SA Premier Steven Marshall and Peter Malinauskas asked an X-rated

During the leaders debate in South Africa, politicians asked some strange X-rated questions.

At this leaders debate, South Australia's top politicians were ready to face the music, but they weren't prepared for this X-rated issue.

During a leaders debate in South Australia, politicians were asked an unusual, X-rated question.

Premier Steven Marshall and Opposition Leader Peter Malinauskas were asked if there were "any orgies in question time" in front of a crowd at the Adelaide Convention Centre and a live audience on Facebook.

During the 30-minute Q&A, opinion writer and journalist Tory Shepherd, who MC'd the SA Press Club debate, asked the issue.

She started, "I've got a short yes or no (question) for both of you."

When asked whether there had been any orgies in the state legislature, Premier Steven Marshall laughed.
When asked whether there had been any orgies in the state legislature, Premier Steven Marshall laughed.

“Are there any orgies in the state legislature during question time?”

Both leaders, who appeared to be taken aback by the remark, quickly responded with a resounding "no."

“I just thought we'd better get it out there,” Ms Shepherd answered. It's likely it'll come up later.”

Mr Marshall chuckled as he looked at the MC and said, "Really."

Questions were also asked about the state's COVID-19 answer, employment, and health-care system.

Mr Malinauskas, representing Labor, said unequivocally that Australia was the best place to be due to its response to COVID-19.

However, he stressed the importance of being open and frank about the magnitude of the task ahead.

Mr Malinauskas said, "The truth is, our state begins at the bottom of the pack."

“By a long shot, we have the country's worst labor market in nearly any ABS metric.”

“We came out of COVID with the country's lowest unemployment rate, and we went into COVID with the country's worst unemployment rate.

“South Africa does not need a premier to return us to our previous state. We need a prime minister who can get us to where we want to go.”

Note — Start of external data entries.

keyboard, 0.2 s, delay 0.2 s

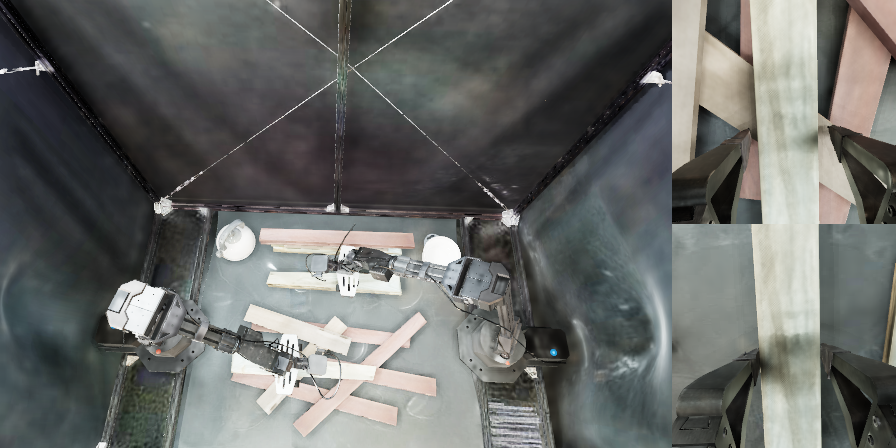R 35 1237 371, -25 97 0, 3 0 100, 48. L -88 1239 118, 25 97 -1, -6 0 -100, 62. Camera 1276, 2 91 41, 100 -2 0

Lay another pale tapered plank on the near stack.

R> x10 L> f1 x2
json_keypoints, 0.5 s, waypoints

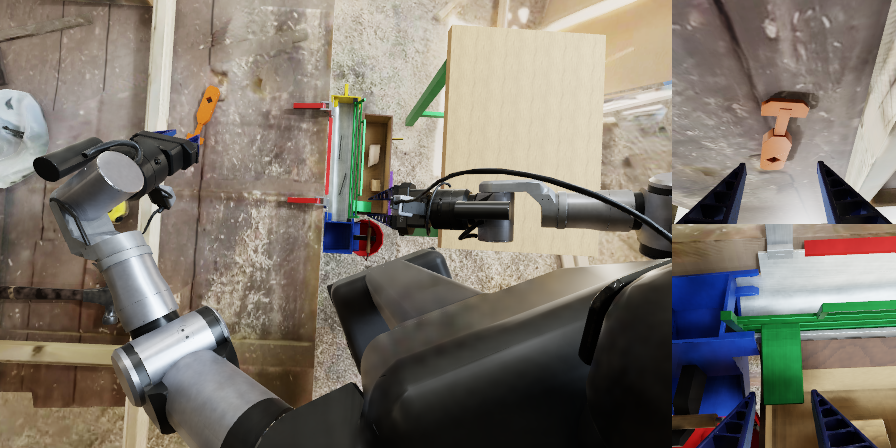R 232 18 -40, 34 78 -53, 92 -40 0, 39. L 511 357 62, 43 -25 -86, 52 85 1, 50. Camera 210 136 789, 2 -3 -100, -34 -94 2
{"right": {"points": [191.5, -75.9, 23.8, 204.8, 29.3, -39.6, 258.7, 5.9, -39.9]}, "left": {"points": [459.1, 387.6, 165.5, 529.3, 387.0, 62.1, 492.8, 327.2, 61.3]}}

Mr Marshall shot down Mr Malinauskas' claims, saying that South Australia was "heading in the right direction" and that he was "very optimistic about the state's future."

“The (ABS numbers) fluctuate, and the ABS has given alerts about how unpredictable the statistics are right now,” he explained.

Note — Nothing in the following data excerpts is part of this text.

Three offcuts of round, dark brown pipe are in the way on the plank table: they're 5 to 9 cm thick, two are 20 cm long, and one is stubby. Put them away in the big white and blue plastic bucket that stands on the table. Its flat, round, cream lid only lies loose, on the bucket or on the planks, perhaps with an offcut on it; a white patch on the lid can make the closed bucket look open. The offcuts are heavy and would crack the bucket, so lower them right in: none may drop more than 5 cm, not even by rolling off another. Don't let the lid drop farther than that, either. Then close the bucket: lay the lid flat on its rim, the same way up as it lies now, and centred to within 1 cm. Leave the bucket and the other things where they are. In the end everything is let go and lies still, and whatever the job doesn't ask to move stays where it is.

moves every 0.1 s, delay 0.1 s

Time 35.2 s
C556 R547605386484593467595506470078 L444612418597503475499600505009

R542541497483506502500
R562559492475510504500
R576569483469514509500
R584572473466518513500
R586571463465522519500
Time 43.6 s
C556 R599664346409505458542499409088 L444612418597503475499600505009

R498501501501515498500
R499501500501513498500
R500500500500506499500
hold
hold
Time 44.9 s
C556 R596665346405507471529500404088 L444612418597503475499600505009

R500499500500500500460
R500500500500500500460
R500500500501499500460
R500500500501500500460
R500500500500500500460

“According to the Pay As You Go figures, we have more people working and higher incomes than we did before COVID.”

Tory Shepherd, a writer and journalist, moderated the discussion.
Tory Shepherd, a writer and journalist, moderated the discussion.

The Premier recalled how his Liberal government delivered a $4 billion economic boost at the pandemic's peak, how his administration created an additional 33,000 internships and traineeships, and highlighted upcoming ventures in the Defense and space sectors.

He reiterated the party's commitment to creating "more employment, lower costs, and better services," as he promised three years ago when he was elected.

Mr Marshall said, "We are working with the Commonwealth to make this (space) a $12 billion industry by 2030, employing 20,000 Australians."

In March 2022, the next state election will be held.